Baluarte H J, Gruskin A B, Ingelfinger J R, Stablein D, Tejani A
St. Christopher's Hospital for Children, Temple University School of Medicine, Philadelphia, Pennsylvania.
Pediatr Nephrol. 1994 Oct;8(5):570-3. doi: 10.1007/BF00858130.
Hypertension is common in children after renal transplantation and is associated with multiple factors. Data regarding the prevalence of post-transplant hypertension and the relationship between immunosuppressive drugs and the persistence of hypertension in a large population of North American children have not been available. This study was designed by the North American Pediatric Renal Transplant Cooperative Study to evaluate in a large diverse multicenter population of children the prevalence of hypertension post transplantation, the type of antihypertensive medications used to treat this hypertension and to determine the relationship between the blood pressure control and the immunosuppressive therapy.

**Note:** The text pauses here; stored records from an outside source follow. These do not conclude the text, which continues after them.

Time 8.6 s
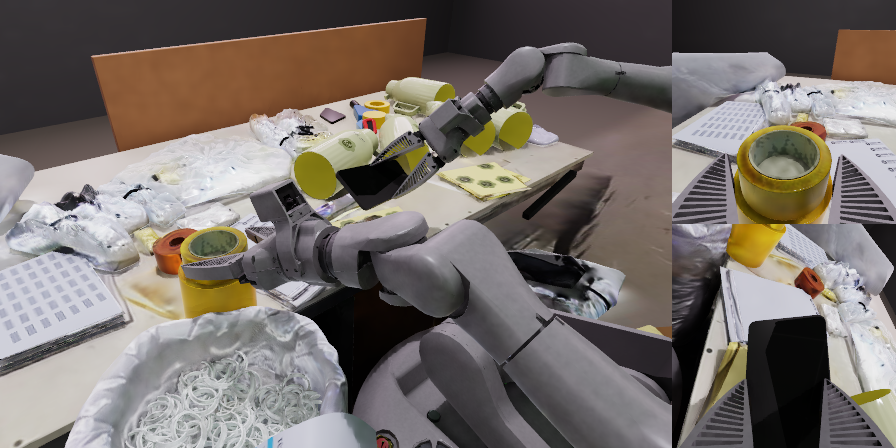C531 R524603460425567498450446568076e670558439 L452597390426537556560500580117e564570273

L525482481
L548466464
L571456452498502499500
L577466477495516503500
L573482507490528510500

Analysis of 277 patients showed the following: (1) 70% of recipients required antihypertensive medications 1 month post transplant compared with 48% pre transplant; the incidence decreased to 59% at 24 months; (2) the majority of children received multiple drug therapy to control blood pressure; (3) hypertension can be controlled effectively despite inherent etiological factors, such as allograft source, prior hypertension and immunosuppressive therapy.

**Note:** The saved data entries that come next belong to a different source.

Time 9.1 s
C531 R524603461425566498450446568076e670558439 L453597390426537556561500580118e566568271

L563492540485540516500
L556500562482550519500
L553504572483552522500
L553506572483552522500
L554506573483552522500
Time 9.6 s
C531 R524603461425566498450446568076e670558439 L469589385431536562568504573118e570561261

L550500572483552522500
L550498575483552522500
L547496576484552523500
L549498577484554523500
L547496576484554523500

高血压在儿童肾移植后很常见,且与多种因素相关。关于北美大量儿童移植后高血压的患病率以及免疫抑制药物与高血压持续存在之间关系的数据尚无可用资料。这项研究由北美儿科肾移植协作研究组织开展,旨在评估在一大群多样化的多中心儿童中移植后高血压的患病率、用于治疗该高血压的抗高血压药物类型,并确定血压控制与免疫抑制治疗之间的关系。对277名患者的分析显示如下情况:(1)70%的受者在移植后1个月需要抗高血压药物,而移植前这一比例为48%;到24个月时,这一发病率降至59%;(2)大多数儿童接受多种药物治疗以控制血压;(3)尽管存在诸如同种异体移植物来源、既往高血压和免疫抑制治疗等内在病因因素,高血压仍可得到有效控制。